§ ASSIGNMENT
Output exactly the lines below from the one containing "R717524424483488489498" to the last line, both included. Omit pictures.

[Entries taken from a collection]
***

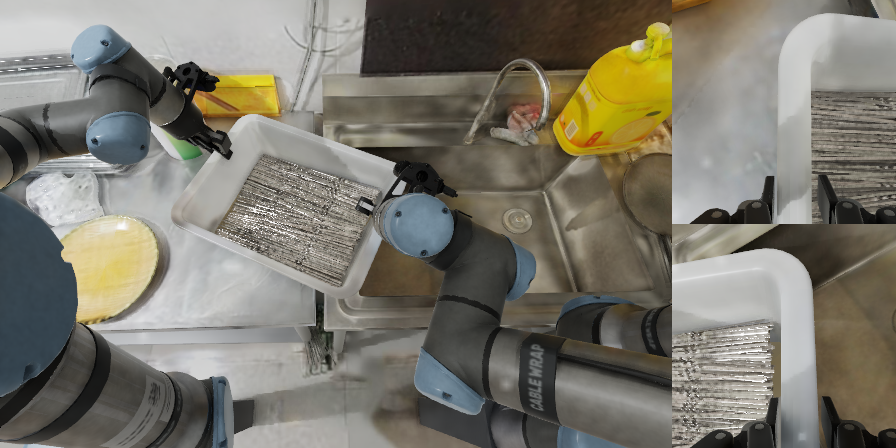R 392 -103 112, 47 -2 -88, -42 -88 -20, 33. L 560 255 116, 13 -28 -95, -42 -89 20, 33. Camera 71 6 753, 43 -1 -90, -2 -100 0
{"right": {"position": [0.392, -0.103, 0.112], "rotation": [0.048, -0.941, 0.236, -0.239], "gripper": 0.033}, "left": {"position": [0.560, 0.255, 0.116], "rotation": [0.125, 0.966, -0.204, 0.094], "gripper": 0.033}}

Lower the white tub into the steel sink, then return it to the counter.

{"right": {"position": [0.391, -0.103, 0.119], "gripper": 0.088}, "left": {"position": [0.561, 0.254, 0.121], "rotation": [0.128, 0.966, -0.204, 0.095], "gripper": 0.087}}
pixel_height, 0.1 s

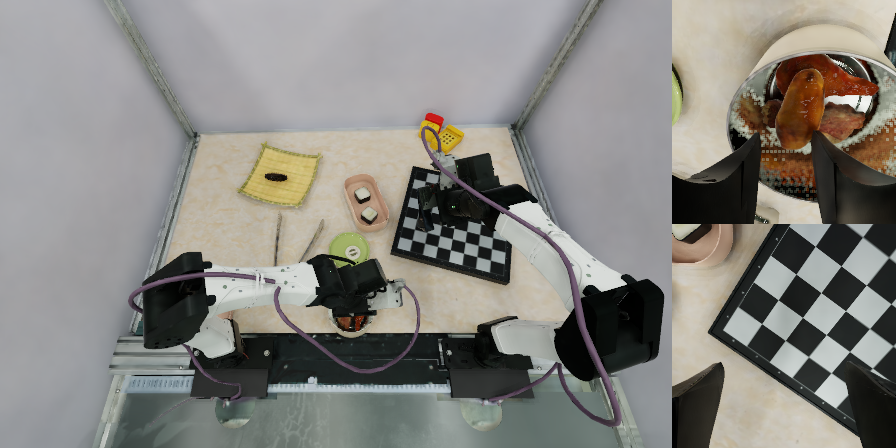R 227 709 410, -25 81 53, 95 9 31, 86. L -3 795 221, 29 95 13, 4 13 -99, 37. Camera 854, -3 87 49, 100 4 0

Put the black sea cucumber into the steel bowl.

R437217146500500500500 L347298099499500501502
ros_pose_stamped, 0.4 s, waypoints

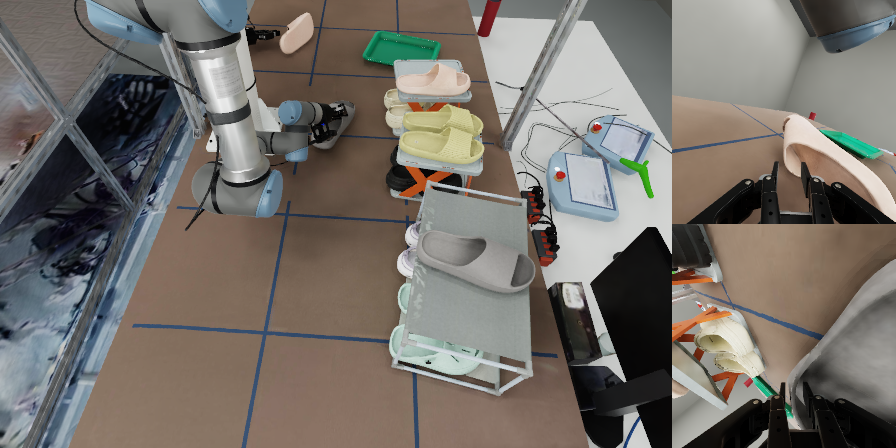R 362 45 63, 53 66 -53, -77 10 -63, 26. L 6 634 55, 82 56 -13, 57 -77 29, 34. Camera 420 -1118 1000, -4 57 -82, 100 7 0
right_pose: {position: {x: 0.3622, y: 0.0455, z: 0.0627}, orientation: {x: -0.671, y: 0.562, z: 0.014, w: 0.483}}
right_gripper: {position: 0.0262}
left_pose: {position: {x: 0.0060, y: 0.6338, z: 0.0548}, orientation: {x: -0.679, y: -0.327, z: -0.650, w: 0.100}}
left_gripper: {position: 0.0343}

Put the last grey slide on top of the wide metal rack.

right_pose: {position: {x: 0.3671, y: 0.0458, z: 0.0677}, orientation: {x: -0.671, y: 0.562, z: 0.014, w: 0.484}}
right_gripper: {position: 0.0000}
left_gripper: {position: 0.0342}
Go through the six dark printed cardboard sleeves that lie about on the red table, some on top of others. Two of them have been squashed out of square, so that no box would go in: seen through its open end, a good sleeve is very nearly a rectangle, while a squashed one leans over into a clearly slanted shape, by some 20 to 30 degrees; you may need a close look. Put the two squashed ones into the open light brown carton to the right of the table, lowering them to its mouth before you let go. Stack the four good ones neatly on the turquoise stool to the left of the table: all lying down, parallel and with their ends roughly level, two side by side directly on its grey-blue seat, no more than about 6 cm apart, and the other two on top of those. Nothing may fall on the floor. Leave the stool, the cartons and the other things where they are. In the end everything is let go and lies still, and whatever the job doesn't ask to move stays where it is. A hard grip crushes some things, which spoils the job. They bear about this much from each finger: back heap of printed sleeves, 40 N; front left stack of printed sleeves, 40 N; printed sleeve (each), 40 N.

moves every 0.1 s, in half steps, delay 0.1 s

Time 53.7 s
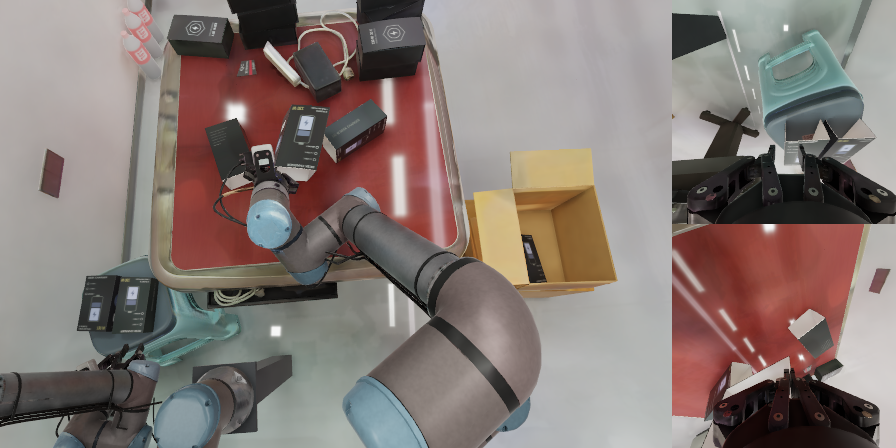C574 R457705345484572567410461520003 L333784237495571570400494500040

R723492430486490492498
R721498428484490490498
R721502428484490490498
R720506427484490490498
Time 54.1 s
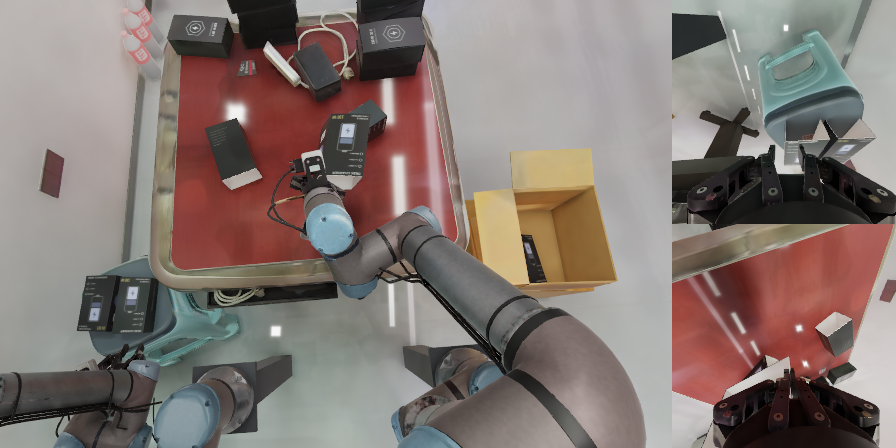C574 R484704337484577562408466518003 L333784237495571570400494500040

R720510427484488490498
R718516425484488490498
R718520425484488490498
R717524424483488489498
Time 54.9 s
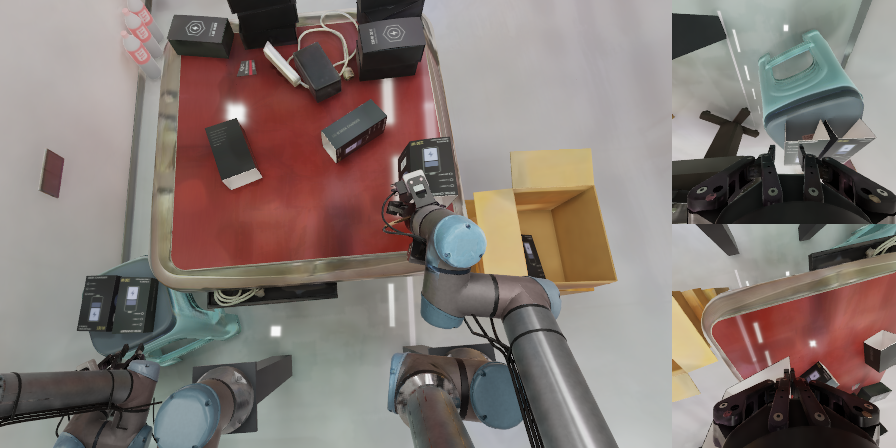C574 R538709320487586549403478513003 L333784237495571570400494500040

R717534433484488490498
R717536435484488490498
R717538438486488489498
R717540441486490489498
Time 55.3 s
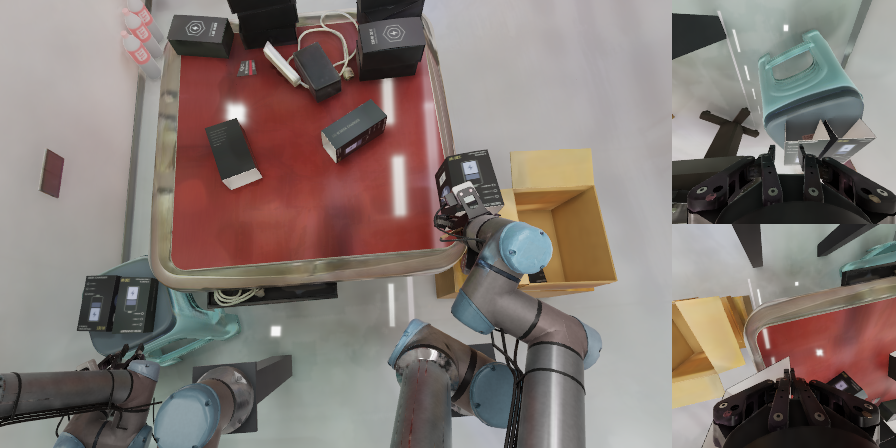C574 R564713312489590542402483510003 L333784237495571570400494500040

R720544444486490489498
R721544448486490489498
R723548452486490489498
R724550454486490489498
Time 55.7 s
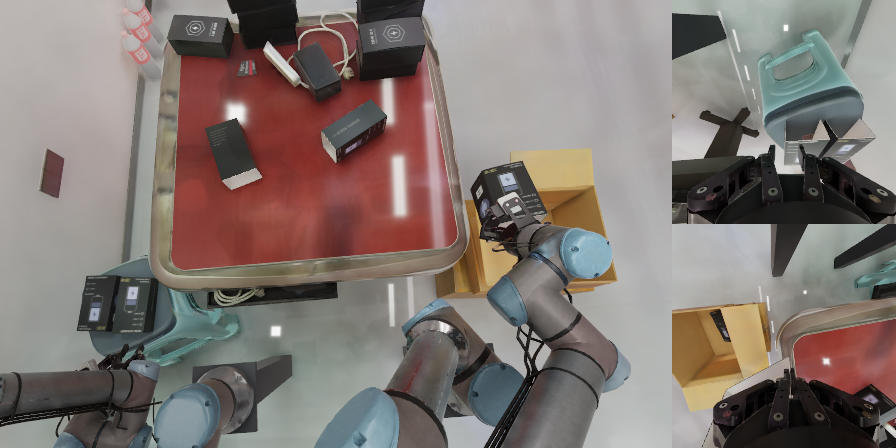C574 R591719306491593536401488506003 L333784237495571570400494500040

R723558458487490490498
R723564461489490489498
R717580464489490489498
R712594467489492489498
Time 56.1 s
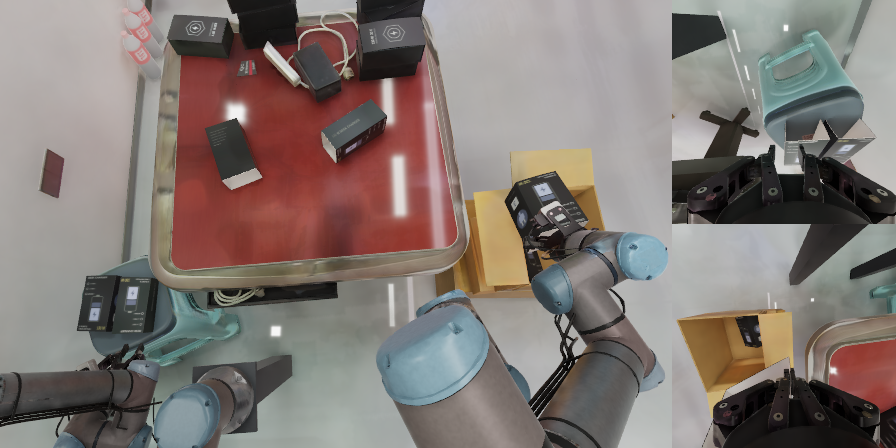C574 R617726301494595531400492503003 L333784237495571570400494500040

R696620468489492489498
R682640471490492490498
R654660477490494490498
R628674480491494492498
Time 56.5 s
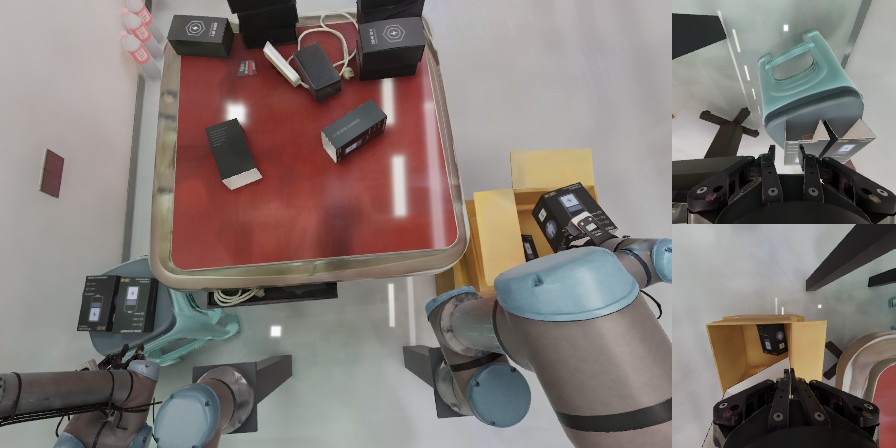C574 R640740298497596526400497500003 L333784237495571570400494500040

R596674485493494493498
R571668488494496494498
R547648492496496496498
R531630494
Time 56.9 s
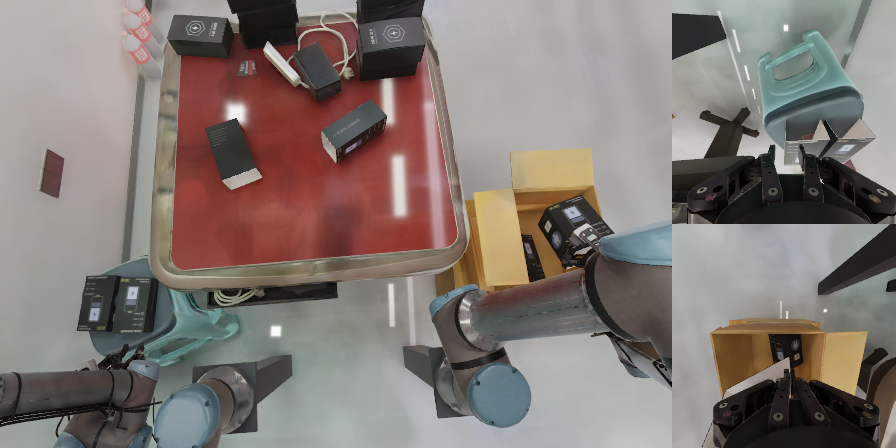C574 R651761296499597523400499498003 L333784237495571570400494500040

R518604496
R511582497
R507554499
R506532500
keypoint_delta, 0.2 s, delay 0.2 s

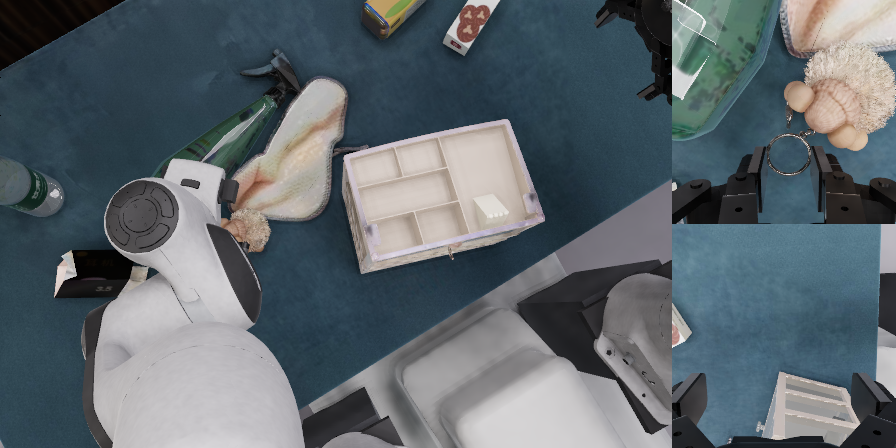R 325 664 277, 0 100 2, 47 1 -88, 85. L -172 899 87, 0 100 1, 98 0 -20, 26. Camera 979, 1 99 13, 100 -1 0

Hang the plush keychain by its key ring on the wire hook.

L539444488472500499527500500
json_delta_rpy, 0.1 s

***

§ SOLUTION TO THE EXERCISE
R717524424483488489498
Time 54.9 s
C574 R538709320487586549403478513003 L333784237495571570400494500040

R717534433484488490498
R717536435484488490498
R717538438486488489498
R717540441486490489498
Time 55.3 s
C574 R564713312489590542402483510003 L333784237495571570400494500040

R720544444486490489498
R721544448486490489498
R723548452486490489498
R724550454486490489498
Time 55.7 s
C574 R591719306491593536401488506003 L333784237495571570400494500040

R723558458487490490498
R723564461489490489498
R717580464489490489498
R712594467489492489498
Time 56.1 s
C574 R617726301494595531400492503003 L333784237495571570400494500040

R696620468489492489498
R682640471490492490498
R654660477490494490498
R628674480491494492498
Time 56.5 s
C574 R640740298497596526400497500003 L333784237495571570400494500040

R596674485493494493498
R571668488494496494498
R547648492496496496498
R531630494
Time 56.9 s
C574 R651761296499597523400499498003 L333784237495571570400494500040

R518604496
R511582497
R507554499
R506532500
keypoint_delta, 0.2 s, delay 0.2 s

R 325 664 277, 0 100 2, 47 1 -88, 85. L -172 899 87, 0 100 1, 98 0 -20, 26. Camera 979, 1 99 13, 100 -1 0

Hang the plush keychain by its key ring on the wire hook.

L539444488472500499527500500
json_delta_rpy, 0.1 s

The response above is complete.